Music is to be a full-throated response of praise and thanksgiving to God. Make a joyful noise to the LORD, all the earth; break forth into joyous song and sing praises! (Ps. 98:4) And, Let the high praises of God be in their throats (149:6) The object of our praise is always God: for who He is and what He has done for us.
Music heals, soothes, and drives away the devil. We see this most clearly with David and Saul. David would play the harp for Saul and the distressing spirit would depart from Saul. We see this as Paul and Silas sang as they sat in a dark, damp dungeon. Good hymns have always strengthened the saints in times of trial.
There’s a lot more that could be said about music and hymns, but I hope this has laid a sufficient foundation for now.
We must sing. We were dead in trespasses and sins, the wrath of God was upon us, and then we were forgiven all our sins and brought from death to life.

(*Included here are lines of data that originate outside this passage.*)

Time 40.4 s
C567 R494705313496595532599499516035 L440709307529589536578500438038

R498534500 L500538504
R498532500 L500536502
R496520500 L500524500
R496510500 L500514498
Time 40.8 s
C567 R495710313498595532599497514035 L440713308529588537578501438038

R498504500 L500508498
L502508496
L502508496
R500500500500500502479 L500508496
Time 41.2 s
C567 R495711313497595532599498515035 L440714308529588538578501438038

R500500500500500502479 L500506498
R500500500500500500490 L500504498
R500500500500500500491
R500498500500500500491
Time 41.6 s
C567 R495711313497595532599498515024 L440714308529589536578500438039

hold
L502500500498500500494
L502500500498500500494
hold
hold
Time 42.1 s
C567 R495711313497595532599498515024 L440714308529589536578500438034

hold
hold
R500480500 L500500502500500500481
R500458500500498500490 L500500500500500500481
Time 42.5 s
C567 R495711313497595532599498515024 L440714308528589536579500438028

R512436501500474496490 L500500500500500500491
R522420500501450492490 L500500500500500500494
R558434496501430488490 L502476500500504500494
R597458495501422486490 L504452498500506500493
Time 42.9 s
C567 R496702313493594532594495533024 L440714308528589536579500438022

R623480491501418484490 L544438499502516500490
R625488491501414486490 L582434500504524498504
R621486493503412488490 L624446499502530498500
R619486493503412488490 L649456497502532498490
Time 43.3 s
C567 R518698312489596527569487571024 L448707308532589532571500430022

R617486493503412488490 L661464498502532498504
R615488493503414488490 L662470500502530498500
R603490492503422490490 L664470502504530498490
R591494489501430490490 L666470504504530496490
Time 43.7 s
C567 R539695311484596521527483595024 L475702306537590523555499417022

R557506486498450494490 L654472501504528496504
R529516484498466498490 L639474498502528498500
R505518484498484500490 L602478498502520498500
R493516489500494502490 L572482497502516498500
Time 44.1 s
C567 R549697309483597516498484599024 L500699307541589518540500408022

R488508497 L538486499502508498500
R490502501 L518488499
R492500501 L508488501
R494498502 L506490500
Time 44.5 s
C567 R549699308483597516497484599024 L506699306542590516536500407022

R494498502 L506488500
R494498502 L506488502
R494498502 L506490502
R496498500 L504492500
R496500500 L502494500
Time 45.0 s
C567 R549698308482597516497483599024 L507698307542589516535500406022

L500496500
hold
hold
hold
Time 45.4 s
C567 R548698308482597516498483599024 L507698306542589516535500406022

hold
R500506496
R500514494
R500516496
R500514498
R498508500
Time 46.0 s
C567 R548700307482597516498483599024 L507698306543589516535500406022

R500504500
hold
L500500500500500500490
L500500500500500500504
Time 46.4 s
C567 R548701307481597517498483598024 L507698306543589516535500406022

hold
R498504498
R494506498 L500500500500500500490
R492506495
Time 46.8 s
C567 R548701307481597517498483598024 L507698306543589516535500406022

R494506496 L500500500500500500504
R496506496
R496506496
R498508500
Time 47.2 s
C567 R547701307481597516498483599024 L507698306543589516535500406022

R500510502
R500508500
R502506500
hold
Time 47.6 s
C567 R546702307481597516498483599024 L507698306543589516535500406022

Christ Jesus lived, suffered, and died for us and our salvation. How could we not sing? Not just with our mouths but with our hearts. Not timidly, not half-heartedly, or begrudgingly, but with joy over what the Lord has done and is doing for us. In our churches and in our homes, our joy overflows into singing – it cannot help itself. Faith sings. Just like a young person in love who goes around humming and singing over the joy they have found.
It should be clear by now, but what we sing in church matters. Not only should our hymns reflect what we believe and confess, they actually shape what we believe and confess. So, we should sing those hymns that reflect what Scripture and our Confessions teach.
In several places in Scripture it is confessed about our Lord that, “He is my strength, and my song, and He has become my salvation.” (see Ex. 15:2, Psalm 118, Isa 12) Jesus Christ is our strength, our song, and our salvation. So, we sing. And we believe and confess that God Himself rejoices and sings over us out of His great love for us.
Gracious and Merciful God, we thank you for the gift of music and that you have handed down to us so many marvelous hymns. We thank and praise you that Christ Jesus is our strength, our song, and our salvation. Bless, keep, and preserve us in the one true faith; through Jesus Christ, Your Son, our Lord. Amen.